Microsoft released a security advisory in response to a potential exploit, known as DLL preloading or binary planting, which has been found to impact hundreds of third-party Windows applications–possibly including software developed by Microsoft itself. Unfortunately, this isn’t a simple Windows vulnerability that Microsoft can fix with its next patch release, so it’s important that you understand the flaw and what is at risk, as well as what you can do to protect your systems.
Microsoft senior security response communications manager Christopher Budd explained in a Microsoft Security Response Center blog post “This is different from other Microsoft Security Advisories because it’s not talking about specific vulnerabilities in Microsoft products. Rather, this is our official guidance in response to security research that has outlined a new, remote vector for a well-known class of vulnerabilities, known as DLL preloading or “binary planting” attacks.”
What is Binary Planting?
According to a post on the Microsoft Security and Defense Research blog, “When an application loads a DLL without specifying a fully qualified path name, Windows will attempt to locate the DLL by searching a defined set of directories…For the sake of this issue, its sufficient to say that if an attacker can cause an application to LoadLibrary() while the application’s current directory is set to an attacker-controlled directory, the application will run the attacker’s code.”
How Big is the Problem?
While Microsoft acknowledges that it is investigating internal software code to determine if Microsoft products are impacted as well, some researchers feel Microsoft is downplaying the possibility. Andrew Storms, director of security operations for nCircle, noted “The big question of the day doesn’t concern third party application developers that didn’t follow Microsoft’s programming advice and so are vulnerable to this category of attack. The big question is: which of Microsoft’s own products are vulnerable?”

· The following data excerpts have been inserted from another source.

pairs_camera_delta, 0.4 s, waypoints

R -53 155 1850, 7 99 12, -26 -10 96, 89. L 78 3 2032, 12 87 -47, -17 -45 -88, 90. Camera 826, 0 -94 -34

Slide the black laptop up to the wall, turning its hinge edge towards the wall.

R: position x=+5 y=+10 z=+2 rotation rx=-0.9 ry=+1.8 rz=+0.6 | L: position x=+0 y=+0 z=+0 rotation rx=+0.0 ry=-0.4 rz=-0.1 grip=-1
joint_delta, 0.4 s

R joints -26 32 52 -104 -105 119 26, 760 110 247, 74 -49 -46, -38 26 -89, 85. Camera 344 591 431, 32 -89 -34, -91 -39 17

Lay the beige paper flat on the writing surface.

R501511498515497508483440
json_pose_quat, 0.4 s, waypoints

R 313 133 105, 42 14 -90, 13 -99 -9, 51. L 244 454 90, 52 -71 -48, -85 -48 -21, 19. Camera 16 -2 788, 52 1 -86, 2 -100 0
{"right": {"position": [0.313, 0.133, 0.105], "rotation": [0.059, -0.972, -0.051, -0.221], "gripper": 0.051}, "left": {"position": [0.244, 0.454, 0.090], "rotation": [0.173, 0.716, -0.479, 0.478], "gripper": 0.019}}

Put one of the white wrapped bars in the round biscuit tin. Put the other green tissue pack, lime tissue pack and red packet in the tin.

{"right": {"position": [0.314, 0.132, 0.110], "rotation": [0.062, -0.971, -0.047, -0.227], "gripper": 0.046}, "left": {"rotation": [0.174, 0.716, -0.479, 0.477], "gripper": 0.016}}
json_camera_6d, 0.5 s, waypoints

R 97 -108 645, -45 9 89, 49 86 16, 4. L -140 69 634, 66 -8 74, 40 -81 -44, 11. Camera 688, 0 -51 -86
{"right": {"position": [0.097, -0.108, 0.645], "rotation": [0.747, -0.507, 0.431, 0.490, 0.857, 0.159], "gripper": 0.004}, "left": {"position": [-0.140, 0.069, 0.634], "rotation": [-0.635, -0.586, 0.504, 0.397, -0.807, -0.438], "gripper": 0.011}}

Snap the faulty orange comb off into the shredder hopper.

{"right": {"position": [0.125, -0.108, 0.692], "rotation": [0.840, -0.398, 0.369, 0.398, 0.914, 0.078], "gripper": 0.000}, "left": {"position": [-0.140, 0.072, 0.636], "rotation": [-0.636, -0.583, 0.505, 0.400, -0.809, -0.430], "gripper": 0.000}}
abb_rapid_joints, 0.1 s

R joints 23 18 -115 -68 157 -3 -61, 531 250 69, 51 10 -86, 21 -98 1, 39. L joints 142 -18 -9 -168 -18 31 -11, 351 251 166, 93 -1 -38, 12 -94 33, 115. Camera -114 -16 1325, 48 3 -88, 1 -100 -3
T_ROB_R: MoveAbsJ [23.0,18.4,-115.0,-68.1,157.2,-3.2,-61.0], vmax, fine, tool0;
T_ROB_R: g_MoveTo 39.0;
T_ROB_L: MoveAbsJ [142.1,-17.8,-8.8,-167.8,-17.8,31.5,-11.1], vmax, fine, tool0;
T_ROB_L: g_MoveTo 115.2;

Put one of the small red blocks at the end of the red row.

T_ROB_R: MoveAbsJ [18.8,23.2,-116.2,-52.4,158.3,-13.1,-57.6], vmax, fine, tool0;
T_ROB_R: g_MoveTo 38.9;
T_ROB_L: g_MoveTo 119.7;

One security firm has issued the blunt warning “we can safely say that all Windows users can at this moment be attacked via at least one remote binary planting vulnerability.”
How Can This Flaw be Exploited?
If an attacker lures a user to open a remote file using a vulnerable program (one that does not load external libraries securely), the file may attempt to load one of its libraries from the remote location. If a specially crafted malicious library is loaded from the remote location, it may allow the attacker to execute malicious code on the remote compromised PC.
Network file systems such as WebDAV and SMB offer remote attack vectors that an attacker can use to provide malicious files and attempt to exploit this flaw. A successful attack would grant access on the vulnerable system to the attacker with the same user rights as the currently logged-on user. If the logged-on user has administrative privileges, the attacker can install other malicious software, change or delete data, and have carte blanche on the compromised machine.
How Can These Attacks Be Prevented?
Microsoft can’t simply patch the vulnerability, but it did develop a tool that IT admins can use to control external library loading behavior and mitigate the threat. The tool allows IT admins to set two registry keys to modify how Windows responds to potential binary planting attacks. One registry key sets behavior on a system-wide basis, and the other registry key controls library loading behavior on a per-application basis.
nCircle’s Storms offered stronger guidance for mitigating remote attacks. “At this point, the best mitigation advice we have is to block SMB at the perimeter and disable web client service.”
Given the nature of the flaw, and the vast number of software developers involved, it doesn’t seem like there will be any overnight fix, or magic patch to address this issue. IT admins need to assess the risk posed by binary planting, and apply appropriate controls to prevent attack.